2009-09-21

いわゆる「市場原理主義」「新自由主義」には実体が皆無。

ある論者は「働く人の暮らしよりも、お金を生み出す効率を優先するという新自由主義の考え方が行き着くところまで行っての大破局だ」と指摘しています。

しかし筆者は、「働く人の暮らしよりも効率が優先だ」という議論を聞いたことがありませんし、そのように主張する人に会ったこともありません。

 そもそも、働く人の暮らしを豊かにするためには、働く人1人当たりの平均付加価値生産性を高めなければなりません。そのためには効率化が必要で、最も有効な効率化の手段は、市場原理に基づくインセンティブを働かせることです。

つまり市場原理をできるだけ生かすことによって経済活動を効率的にしようとするのは、人々の暮らしを豊かにするためなのです。
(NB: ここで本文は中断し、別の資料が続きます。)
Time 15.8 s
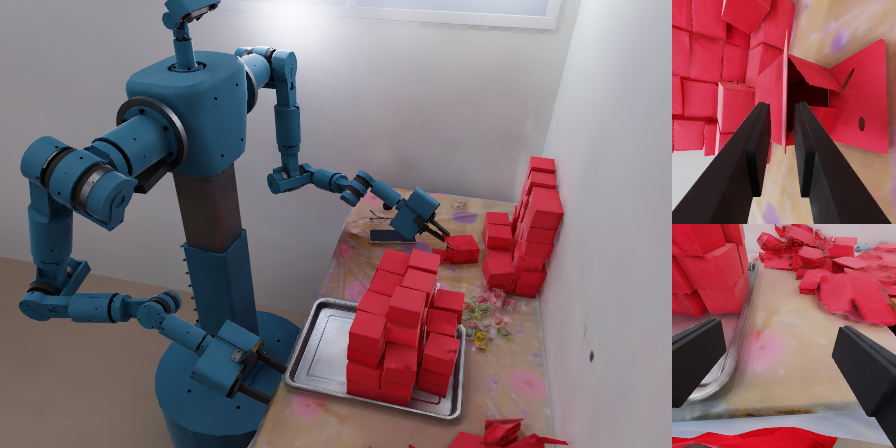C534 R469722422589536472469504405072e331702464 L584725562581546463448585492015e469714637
どちらがどちらかに優先するという話ではありません。

 要するに、今回の危機を契機として市場原理的な考え方を批判する人たちは、もともと存在しなかった主張を対象に批判を展開しているように思われます。

こうした批判が行き過ぎて、市場原理が本来持っている利点を発揮できないような社会になっていくと、それによって国民の福祉水準は低下してしまうだろうと思います。